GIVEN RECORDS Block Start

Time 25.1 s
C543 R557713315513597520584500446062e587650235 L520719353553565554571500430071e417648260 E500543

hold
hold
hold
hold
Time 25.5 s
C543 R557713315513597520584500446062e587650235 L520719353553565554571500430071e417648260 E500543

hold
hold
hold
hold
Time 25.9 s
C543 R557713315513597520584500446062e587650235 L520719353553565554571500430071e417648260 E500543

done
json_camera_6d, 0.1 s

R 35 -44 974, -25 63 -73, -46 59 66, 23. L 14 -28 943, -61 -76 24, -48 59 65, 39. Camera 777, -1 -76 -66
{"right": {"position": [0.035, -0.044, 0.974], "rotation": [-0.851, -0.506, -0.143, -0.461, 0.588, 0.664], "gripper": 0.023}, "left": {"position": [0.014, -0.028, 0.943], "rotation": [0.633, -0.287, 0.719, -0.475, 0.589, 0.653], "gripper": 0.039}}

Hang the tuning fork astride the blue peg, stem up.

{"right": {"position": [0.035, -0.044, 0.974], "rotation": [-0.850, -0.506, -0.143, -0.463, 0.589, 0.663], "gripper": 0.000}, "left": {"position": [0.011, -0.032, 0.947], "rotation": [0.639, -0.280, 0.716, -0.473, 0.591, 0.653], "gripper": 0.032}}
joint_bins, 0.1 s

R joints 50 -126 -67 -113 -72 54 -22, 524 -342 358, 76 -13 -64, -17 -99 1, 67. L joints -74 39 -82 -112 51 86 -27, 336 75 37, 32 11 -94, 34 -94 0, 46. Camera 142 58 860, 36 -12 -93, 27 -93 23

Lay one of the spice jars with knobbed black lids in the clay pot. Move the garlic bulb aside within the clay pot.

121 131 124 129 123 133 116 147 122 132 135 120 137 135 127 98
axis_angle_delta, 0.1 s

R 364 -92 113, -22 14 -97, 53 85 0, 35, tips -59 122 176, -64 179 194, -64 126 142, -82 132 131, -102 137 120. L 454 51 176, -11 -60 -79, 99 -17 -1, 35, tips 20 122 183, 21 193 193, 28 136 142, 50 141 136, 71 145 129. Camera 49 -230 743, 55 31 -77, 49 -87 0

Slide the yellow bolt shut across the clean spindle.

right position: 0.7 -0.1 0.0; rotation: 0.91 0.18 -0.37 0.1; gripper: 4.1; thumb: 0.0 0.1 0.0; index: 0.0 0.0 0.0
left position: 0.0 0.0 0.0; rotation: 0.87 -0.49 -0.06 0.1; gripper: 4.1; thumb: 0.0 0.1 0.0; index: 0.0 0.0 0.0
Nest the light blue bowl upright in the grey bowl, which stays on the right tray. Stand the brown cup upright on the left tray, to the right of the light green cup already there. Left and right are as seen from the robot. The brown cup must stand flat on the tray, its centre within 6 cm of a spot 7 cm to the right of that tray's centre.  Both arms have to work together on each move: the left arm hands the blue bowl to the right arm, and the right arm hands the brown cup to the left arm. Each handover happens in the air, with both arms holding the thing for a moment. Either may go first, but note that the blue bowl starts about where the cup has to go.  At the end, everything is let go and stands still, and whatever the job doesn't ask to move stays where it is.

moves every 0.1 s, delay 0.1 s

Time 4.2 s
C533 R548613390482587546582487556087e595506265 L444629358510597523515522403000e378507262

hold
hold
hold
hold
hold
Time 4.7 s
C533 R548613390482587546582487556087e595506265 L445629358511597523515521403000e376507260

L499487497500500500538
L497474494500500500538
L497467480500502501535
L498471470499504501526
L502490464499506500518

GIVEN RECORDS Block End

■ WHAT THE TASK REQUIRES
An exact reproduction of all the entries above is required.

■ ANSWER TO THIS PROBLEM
Time 25.1 s
C543 R557713315513597520584500446062e587650235 L520719353553565554571500430071e417648260 E500543

hold
hold
hold
hold
Time 25.5 s
C543 R557713315513597520584500446062e587650235 L520719353553565554571500430071e417648260 E500543

hold
hold
hold
hold
Time 25.9 s
C543 R557713315513597520584500446062e587650235 L520719353553565554571500430071e417648260 E500543

done
json_camera_6d, 0.1 s

R 35 -44 974, -25 63 -73, -46 59 66, 23. L 14 -28 943, -61 -76 24, -48 59 65, 39. Camera 777, -1 -76 -66
{"right": {"position": [0.035, -0.044, 0.974], "rotation": [-0.851, -0.506, -0.143, -0.461, 0.588, 0.664], "gripper": 0.023}, "left": {"position": [0.014, -0.028, 0.943], "rotation": [0.633, -0.287, 0.719, -0.475, 0.589, 0.653], "gripper": 0.039}}

Hang the tuning fork astride the blue peg, stem up.

{"right": {"position": [0.035, -0.044, 0.974], "rotation": [-0.850, -0.506, -0.143, -0.463, 0.589, 0.663], "gripper": 0.000}, "left": {"position": [0.011, -0.032, 0.947], "rotation": [0.639, -0.280, 0.716, -0.473, 0.591, 0.653], "gripper": 0.032}}
joint_bins, 0.1 s

R joints 50 -126 -67 -113 -72 54 -22, 524 -342 358, 76 -13 -64, -17 -99 1, 67. L joints -74 39 -82 -112 51 86 -27, 336 75 37, 32 11 -94, 34 -94 0, 46. Camera 142 58 860, 36 -12 -93, 27 -93 23

Lay one of the spice jars with knobbed black lids in the clay pot. Move the garlic bulb aside within the clay pot.

121 131 124 129 123 133 116 147 122 132 135 120 137 135 127 98
axis_angle_delta, 0.1 s

R 364 -92 113, -22 14 -97, 53 85 0, 35, tips -59 122 176, -64 179 194, -64 126 142, -82 132 131, -102 137 120. L 454 51 176, -11 -60 -79, 99 -17 -1, 35, tips 20 122 183, 21 193 193, 28 136 142, 50 141 136, 71 145 129. Camera 49 -230 743, 55 31 -77, 49 -87 0

Slide the yellow bolt shut across the clean spindle.

right position: 0.7 -0.1 0.0; rotation: 0.91 0.18 -0.37 0.1; gripper: 4.1; thumb: 0.0 0.1 0.0; index: 0.0 0.0 0.0
left position: 0.0 0.0 0.0; rotation: 0.87 -0.49 -0.06 0.1; gripper: 4.1; thumb: 0.0 0.1 0.0; index: 0.0 0.0 0.0
Nest the light blue bowl upright in the grey bowl, which stays on the right tray. Stand the brown cup upright on the left tray, to the right of the light green cup already there. Left and right are as seen from the robot. The brown cup must stand flat on the tray, its centre within 6 cm of a spot 7 cm to the right of that tray's centre.  Both arms have to work together on each move: the left arm hands the blue bowl to the right arm, and the right arm hands the brown cup to the left arm. Each handover happens in the air, with both arms holding the thing for a moment. Either may go first, but note that the blue bowl starts about where the cup has to go.  At the end, everything is let go and stands still, and whatever the job doesn't ask to move stays where it is.

moves every 0.1 s, delay 0.1 s

Time 4.2 s
C533 R548613390482587546582487556087e595506265 L444629358510597523515522403000e378507262

hold
hold
hold
hold
hold
Time 4.7 s
C533 R548613390482587546582487556087e595506265 L445629358511597523515521403000e376507260

L499487497500500500538
L497474494500500500538
L497467480500502501535
L498471470499504501526
L502490464499506500518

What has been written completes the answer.